Wenn Franz Morak sich in seinem Kommentar Sorgen macht um die ORF-Zukunft, so ist ihm zuzustimmen. Ebenso bei seiner Frage: "Wollen wir einen ORF, der zunehmend die Strategien Privater kopiert?" Nein, wollen wir nicht. Daher meint Morak zu Recht, die Zukunft des ORF könne nur "in einem starken, selbstbewussten öffentlich-rechtlichen Selbstverständnis liegen". Bravo! Aber warum erst jetzt? All das hatte schon SOS ORF gefordert. Daher ist rätselhaft, warum Morak von "politisch durchschaubarem Alarmismus à la SOS ORF" spricht und die Bürgeraktion mit der FPÖ in einen Topf wirft. Hier liegt ein Missverständnis vor. Wenn wer freien Auges von der FPÖ kaum mehr unterscheidbar ist, dann doch wohl die Morak-ÖVP.

Morak spricht von "brutalem Quotenkurs" und weist auf den Montagabend auf ORF1 hin. Kann ihm wirklich entgangen sein, dass es sich hier um ein unerfreuliches, leider nicht beseitigtes Erbe der Lindner-Ära handelt? Und er greift die Information an. Ist ihm entgangen, wie die in der Lindner-Zeit war? Hätte er damals auch nur ein einziges Mal seine Stimme dagegen erhoben, er wäre heute glaubwürdiger mit seiner Kritik.

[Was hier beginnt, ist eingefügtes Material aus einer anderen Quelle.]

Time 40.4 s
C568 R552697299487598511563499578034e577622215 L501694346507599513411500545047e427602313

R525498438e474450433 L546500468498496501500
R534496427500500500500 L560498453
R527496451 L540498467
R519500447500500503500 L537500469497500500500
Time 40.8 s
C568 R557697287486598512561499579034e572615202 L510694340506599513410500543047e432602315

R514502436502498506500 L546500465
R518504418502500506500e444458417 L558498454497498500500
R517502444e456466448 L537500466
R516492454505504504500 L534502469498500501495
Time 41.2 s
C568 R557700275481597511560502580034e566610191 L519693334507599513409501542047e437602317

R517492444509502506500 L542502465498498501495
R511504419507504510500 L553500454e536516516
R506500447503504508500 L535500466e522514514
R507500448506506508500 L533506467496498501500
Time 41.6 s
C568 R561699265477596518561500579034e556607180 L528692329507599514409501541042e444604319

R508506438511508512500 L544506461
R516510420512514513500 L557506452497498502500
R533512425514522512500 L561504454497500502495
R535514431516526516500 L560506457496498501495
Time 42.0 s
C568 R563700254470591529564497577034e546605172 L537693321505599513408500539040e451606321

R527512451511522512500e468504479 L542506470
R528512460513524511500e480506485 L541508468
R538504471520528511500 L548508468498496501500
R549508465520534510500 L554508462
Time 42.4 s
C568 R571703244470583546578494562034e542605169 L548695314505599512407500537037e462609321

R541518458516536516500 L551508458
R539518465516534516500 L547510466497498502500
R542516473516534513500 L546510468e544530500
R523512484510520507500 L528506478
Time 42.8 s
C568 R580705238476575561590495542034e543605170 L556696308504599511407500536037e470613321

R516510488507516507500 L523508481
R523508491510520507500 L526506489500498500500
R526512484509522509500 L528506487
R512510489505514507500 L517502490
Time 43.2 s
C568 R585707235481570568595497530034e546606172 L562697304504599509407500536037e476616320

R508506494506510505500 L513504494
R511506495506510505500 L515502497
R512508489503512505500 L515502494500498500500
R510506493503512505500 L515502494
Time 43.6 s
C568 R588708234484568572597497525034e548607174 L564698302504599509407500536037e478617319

Franz Morak spricht von "Kampagnen-Journalismus" im Fall Arigona. Versteht er nicht, wie Fernsehen funktioniert? Keine TV-Anstalt der Welt in einem freien Land hätte sich diesen Fall entgehen lassen - zumal am Fall Arigona die Frage nach dem Bleiberecht paradigmatisch dargestellt werden konnte. Das Fernsehen braucht konkrete Beispiele, mit Abstraktion tut es sich schwer. Der Fall Arigona ist ein Exempel für die herrschende Praxis. Daher wird er in den Medien dargestellt.

Deswegen ist der ORF noch lange nicht die elektronische Ausgabe der Zeitung "Österreich". Mit größerem Recht ließe sich fragen, ob die ÖVP die Grundlinien ihrer Fremdenpolitik aus der Kronen Zeitung bezieht und deswegen den ORF in dieser Frage kritisiert.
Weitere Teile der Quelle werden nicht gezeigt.